The Mahayuti regime has bet heavily on showpiece projects, be they coastal roads, metro tunnels, expressways. The BMC-built coastal road, which was already being pitched as Mumbai’s answer to Marine Drive 2.0, became a channel for waterlogging, with parts of it submerged and traffic severely disrupted. That it faltered within weeks of its opening reflects not the wrath of nature, but the hubris of planners who ignored it. At Kemps Corner, a vital link in South Mumbai’s elite residential quarters, a section of the road simply collapsed. It triggered chaos in an area where land prices rival Manhattan’s.


The officialdom had assured the public that the city was ‘fully prepared’ for the monsoon, with drainage systems cleaned, flood-response teams activated and infrastructure ready to withstand the worst.
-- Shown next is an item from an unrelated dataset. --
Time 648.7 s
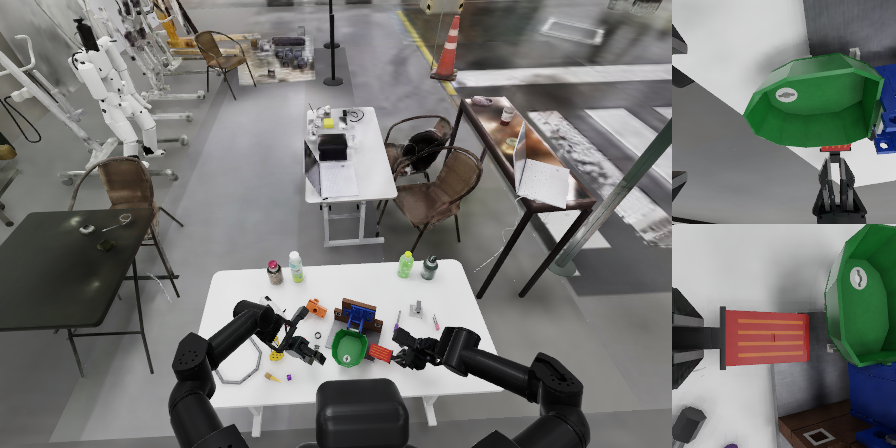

Yet, the first showers were enough to wreak havoc on metros, delay trains and snarl flights. The collapse of the Worli station’s retaining wall is a metaphor for a government whose public relations veneer cannot withstand a few hours of rain.


Mumbai’s monsoon flooding is a legacy problem. But Monday’s debacle underscores that the current government has done little to fix it despite controlling vast financial and administrative resources. If Mumbai’s transformation is to be more than a glossy PowerPoint pitch, accountability must follow failure. Otherwise, waterlogged metro stations and collapsed roads will keep returning every time as indictments of criminally poor planning, drowning not just concrete and tarmac, but public trust.